I want you to know that I had a great respnse to this post yesterday but the server apparently started having problems. So here is an attempt at a condenced version.
Originally posted by Programmer
This doesn't jive with my understanding. If a Cell chip is a main PowerPC core with 8 vector cores this means it will be executing 9 different instruction streams: 1 stream of PowerPC instructions and 8 streams of whatever instructions the vector cores use (probably not PowerPC). Each vector core will be able to do operations similar in nature to what AltiVec currently does on the G4 or G5.
What is clear is that I really don't have much information here, the issue is that I'd be surprised if those 8 vector cores are as wide as the Alt-Vec unit in PPC. What I see is 8 cores of very modest width (maybe one word) that are used together in various combinations.
The problem as I see it is that having that many cores of the Alt-Vec type will take up a huge amount of room. Not just for the cores but for the supporting caches and communications logic. I just don't see current processes supporting that many Alt-Vec type units well on one chip.
The other problem is the efficency of that sort of implementation. Making full use of that many wide vector units would be a problem. Thus the thought that the vector units would be narrow devices, very much like many of the DSP's available today.
In other words the Cell will be (theoretically) capable of 9 times the computation if running at the same clock rate (and the Cell's clock rate will likely be substantially higher). To support this level of computation they have developed a memory scheme that is different than the traditional PowerPC model. It also goes without saying that existing code won't just work on the Cell's vector cores... but this is just as well since these vector cores aren't likely to be out of order superscalar processors like the 970 is so careful coding and algorithmic redesign will be required to run at all, nevermind get peak performance.
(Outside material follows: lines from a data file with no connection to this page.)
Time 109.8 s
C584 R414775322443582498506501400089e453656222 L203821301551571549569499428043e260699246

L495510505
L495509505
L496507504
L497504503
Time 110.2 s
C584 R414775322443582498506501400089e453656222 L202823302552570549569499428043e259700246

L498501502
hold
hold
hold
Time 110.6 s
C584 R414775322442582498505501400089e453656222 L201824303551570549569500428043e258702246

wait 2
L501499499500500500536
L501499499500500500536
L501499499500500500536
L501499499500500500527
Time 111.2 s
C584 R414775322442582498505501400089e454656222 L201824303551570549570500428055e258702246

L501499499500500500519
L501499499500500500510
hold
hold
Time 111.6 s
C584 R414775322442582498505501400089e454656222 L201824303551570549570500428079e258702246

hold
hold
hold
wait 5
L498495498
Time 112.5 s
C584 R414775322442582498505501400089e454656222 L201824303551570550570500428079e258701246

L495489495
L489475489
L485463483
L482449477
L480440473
I read this and think that maybe you know more about Cell than you are willing to let on
Even so the implied simple execution units lead me back to thinking narrow vector units.
Given its target market in the embedded and console space, I don't think this is a requirement. Also, with a substantially different memory addressing scheme it might not be necessary to go to 64-bit pointers to acheive larger memory sizes. The scalar integer units may well be 64-bit, however -- at least on the main core. The cost in terms of processor complexity is not that high.
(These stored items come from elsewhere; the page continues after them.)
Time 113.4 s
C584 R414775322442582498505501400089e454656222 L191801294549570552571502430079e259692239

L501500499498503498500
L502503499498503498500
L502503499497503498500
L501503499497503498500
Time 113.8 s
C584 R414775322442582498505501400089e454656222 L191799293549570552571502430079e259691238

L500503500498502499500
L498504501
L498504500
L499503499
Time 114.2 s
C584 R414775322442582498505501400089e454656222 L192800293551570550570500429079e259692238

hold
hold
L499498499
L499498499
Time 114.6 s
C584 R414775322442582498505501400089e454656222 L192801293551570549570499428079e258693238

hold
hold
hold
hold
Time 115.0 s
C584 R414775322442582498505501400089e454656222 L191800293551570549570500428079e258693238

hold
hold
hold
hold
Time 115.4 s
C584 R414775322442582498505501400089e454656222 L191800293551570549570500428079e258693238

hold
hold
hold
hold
64 bits will be huge in the future. In the case of Cell I think it would simplfy things more than anything. As you say the cost isn't that high.
On the other hand the embedded an console market is heading towards 64 bit machinery. It is simply a matter of getting costs under control, with memory beign the big issue. So we are talking a year or two before large memory systems are cost effective. I can't see this team designing a chip that is only going to be competitive for a year or two.
On the other hand they still provide a considerable amount of system services which use hardware acceleration internally. The OpenGL shaders, CoreAudio, CoreImage, QuickTime, vector library, network stack, etc could all be re-optimized over time to take advantage of specialized hardware. Nonetheless I tend to think that Apple would rather stick with the traditional PowerPC w/ AltiVec programming model and start adding cores. I don't actually expect to see Cell in Apple's future.
I see Cell in Apples future but maybe not in the way you see it. I see Cell as an opportunity on IBM's part to optimize the execution units within the PPC line. What would be really neat is if Cell lead to hand crafted execution units to replace the dense sea of logic that is the 970 we all know and love. The idea here being to replace some of the hot stuff within the 970's.
So hopefully Cell becomes a proving or development framework for things that can be extended to the 970 series.
Cell cannot "emulate" AltiVec. They are two different beasts.
I'm not sure you meant to say that. Obviously Cell can emulate anything it wants to emulate, that is simply a matter of writing the right code.
What I was getting at and this is only a consderation if Apple is interestedin Cell, has there been an attempt to design the Cell vector units so they could emulate or work in place of, in an efficent manner the Alt-Vec units.
Well I'm glad somebody got the joke.
AMD isn't at 90 nm yet and they recently pushed back their scheduled move to that process. I think Apple's use of water cooling on the 2.5 GHz machines was a direct result of a deep desire to keep the machines quiet and deal with the very significant heat density issues that result from being able to suddenly expend such a huge amount of power from such a small area. These G5s can go from very low power consumption to very high power consumption very quickly and water has the specific heat capacity to absorb that initial spike without having to continuously keep fans blowing at full speed. If the darn unit didn't looks so... so... automotive then it might actually be a compelling piece of technology.
That automotive look is technology none the less. Old technology yes but well understood and reliable.
The G5's though are just the opposite. Very new technology that frankly has not meant expectations of anybody. That is not to say that the 970's don't work, just that they haven't gotten to where people (JOBS) had expected. What is worst they didn't get there and where they are now is problematic.
It is all well and nice that IBM has a 90nm process but we shouldn't forget that the process needs alot of work. Instead of claiming to have hit a wall IBM really should be saying they are working on breaching the wall. Otherwise one is left with the impression that PPC doesn't mean much to them. IBM needs a leading edge 90nm process not a trailing edge process.